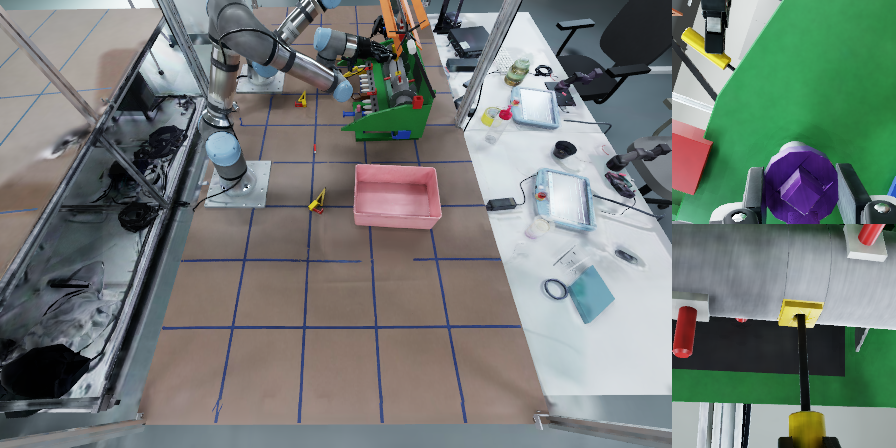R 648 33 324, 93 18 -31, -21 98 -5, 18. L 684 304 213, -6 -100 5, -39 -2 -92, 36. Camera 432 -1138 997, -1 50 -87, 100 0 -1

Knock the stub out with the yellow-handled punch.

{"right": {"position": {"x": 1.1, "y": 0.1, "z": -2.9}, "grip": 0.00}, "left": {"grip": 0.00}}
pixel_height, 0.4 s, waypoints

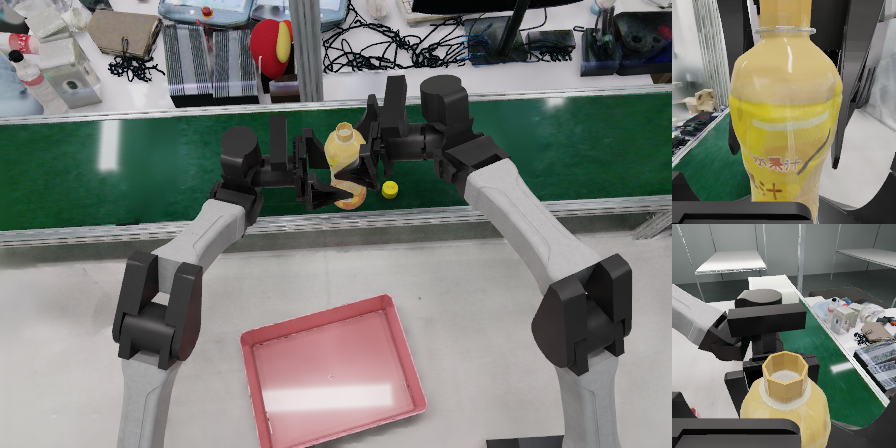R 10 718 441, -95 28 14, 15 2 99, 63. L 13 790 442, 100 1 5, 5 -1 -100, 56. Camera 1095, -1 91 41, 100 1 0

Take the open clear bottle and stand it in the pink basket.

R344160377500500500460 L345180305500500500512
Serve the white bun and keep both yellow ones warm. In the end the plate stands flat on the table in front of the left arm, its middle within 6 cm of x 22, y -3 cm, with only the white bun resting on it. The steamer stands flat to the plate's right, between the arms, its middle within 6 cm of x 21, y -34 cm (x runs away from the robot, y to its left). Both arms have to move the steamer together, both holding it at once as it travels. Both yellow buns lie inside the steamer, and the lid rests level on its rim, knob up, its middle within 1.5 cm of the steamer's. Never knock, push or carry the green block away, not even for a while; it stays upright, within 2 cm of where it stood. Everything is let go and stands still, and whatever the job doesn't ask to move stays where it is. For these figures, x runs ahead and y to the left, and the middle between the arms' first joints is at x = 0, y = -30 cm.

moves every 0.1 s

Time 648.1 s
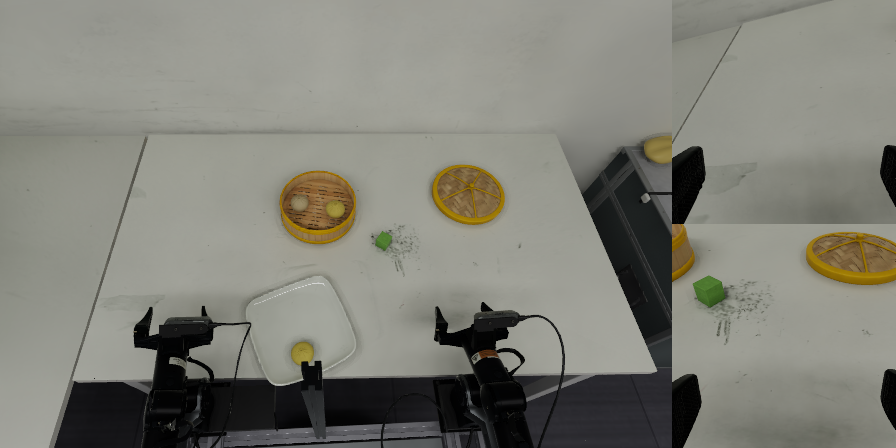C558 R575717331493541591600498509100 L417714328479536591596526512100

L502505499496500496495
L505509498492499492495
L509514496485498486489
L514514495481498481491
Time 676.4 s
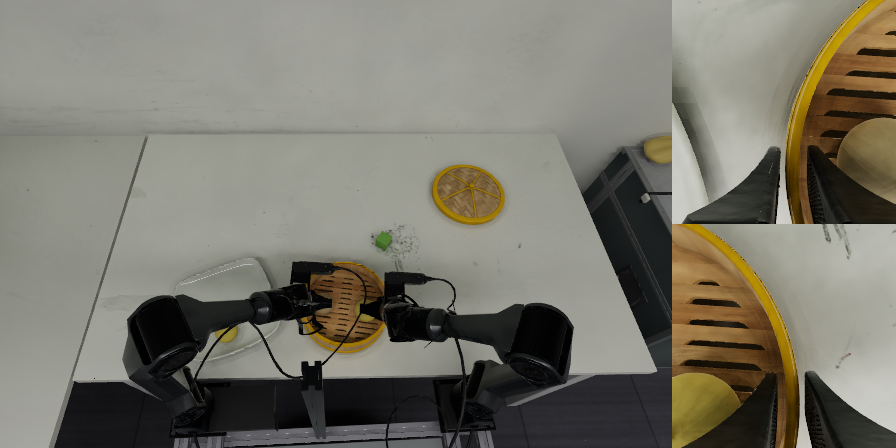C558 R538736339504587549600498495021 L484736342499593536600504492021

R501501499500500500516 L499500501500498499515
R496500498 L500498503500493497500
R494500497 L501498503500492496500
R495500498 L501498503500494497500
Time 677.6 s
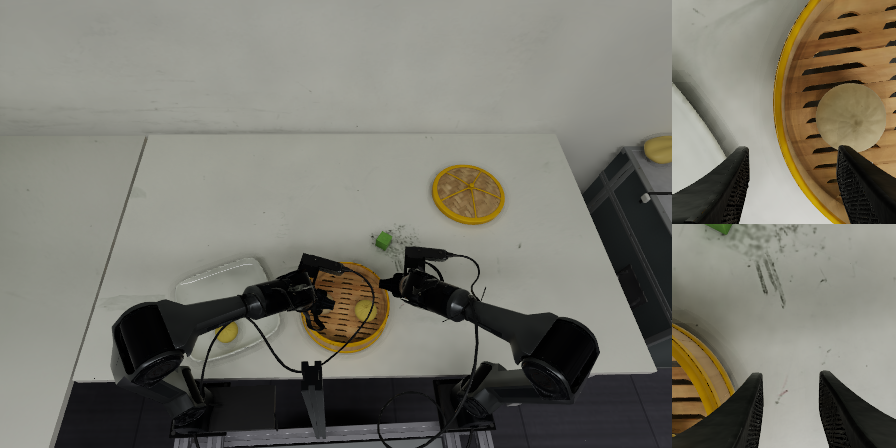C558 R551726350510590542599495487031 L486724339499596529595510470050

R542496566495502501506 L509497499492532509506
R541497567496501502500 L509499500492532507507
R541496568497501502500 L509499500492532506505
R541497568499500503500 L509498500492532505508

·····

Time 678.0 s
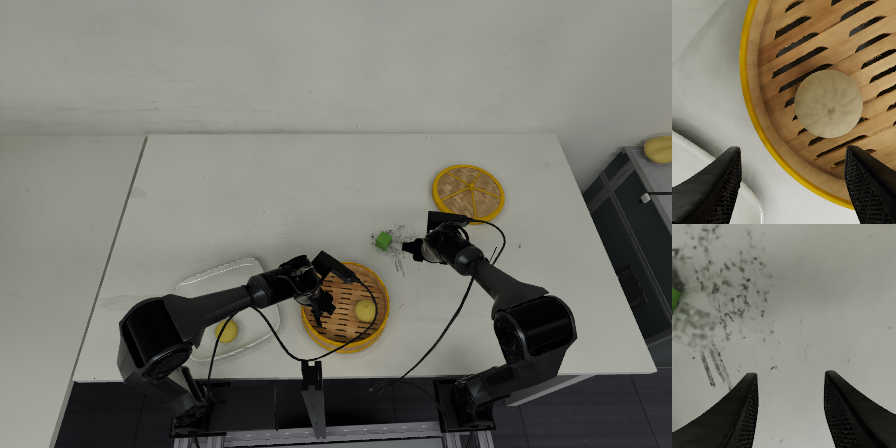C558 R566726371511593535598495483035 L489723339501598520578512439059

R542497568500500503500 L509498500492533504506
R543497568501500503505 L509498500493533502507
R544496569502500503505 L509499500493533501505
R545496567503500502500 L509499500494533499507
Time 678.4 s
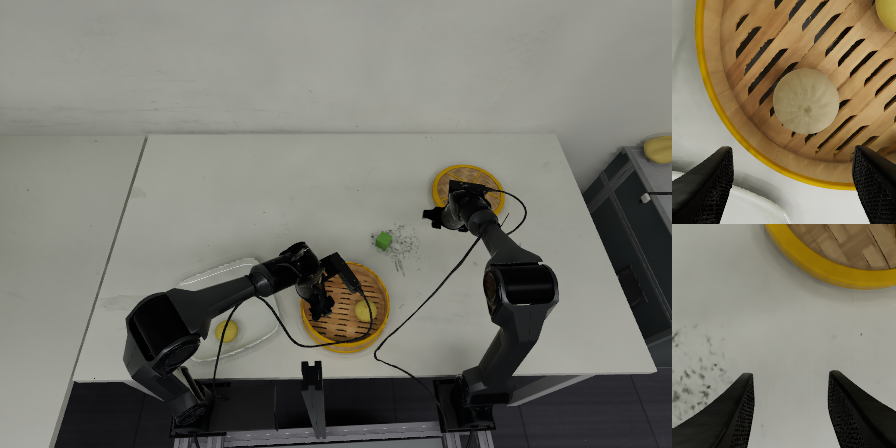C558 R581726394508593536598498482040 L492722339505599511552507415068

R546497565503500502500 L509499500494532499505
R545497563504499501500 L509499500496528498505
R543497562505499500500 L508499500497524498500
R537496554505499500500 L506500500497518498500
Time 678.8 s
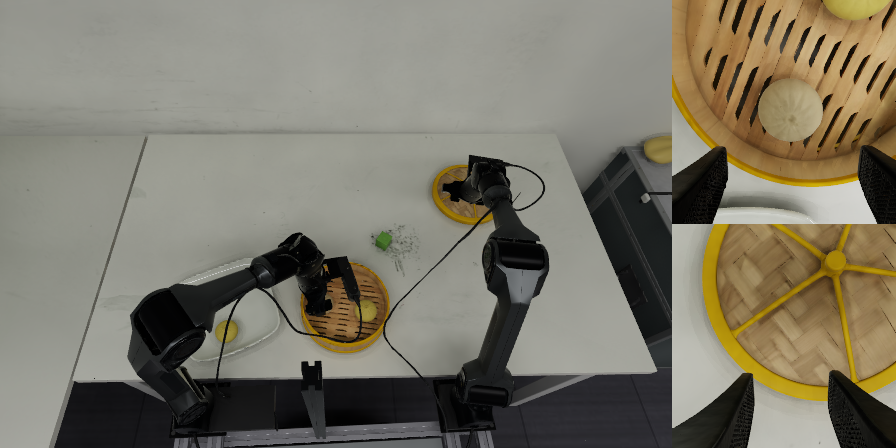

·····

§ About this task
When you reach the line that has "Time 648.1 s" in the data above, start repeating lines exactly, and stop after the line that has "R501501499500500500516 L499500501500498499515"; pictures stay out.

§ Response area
Time 648.1 s
C558 R575717331493541591600498509100 L417714328479536591596526512100

L502505499496500496495
L505509498492499492495
L509514496485498486489
L514514495481498481491
Time 676.4 s
C558 R538736339504587549600498495021 L484736342499593536600504492021

R501501499500500500516 L499500501500498499515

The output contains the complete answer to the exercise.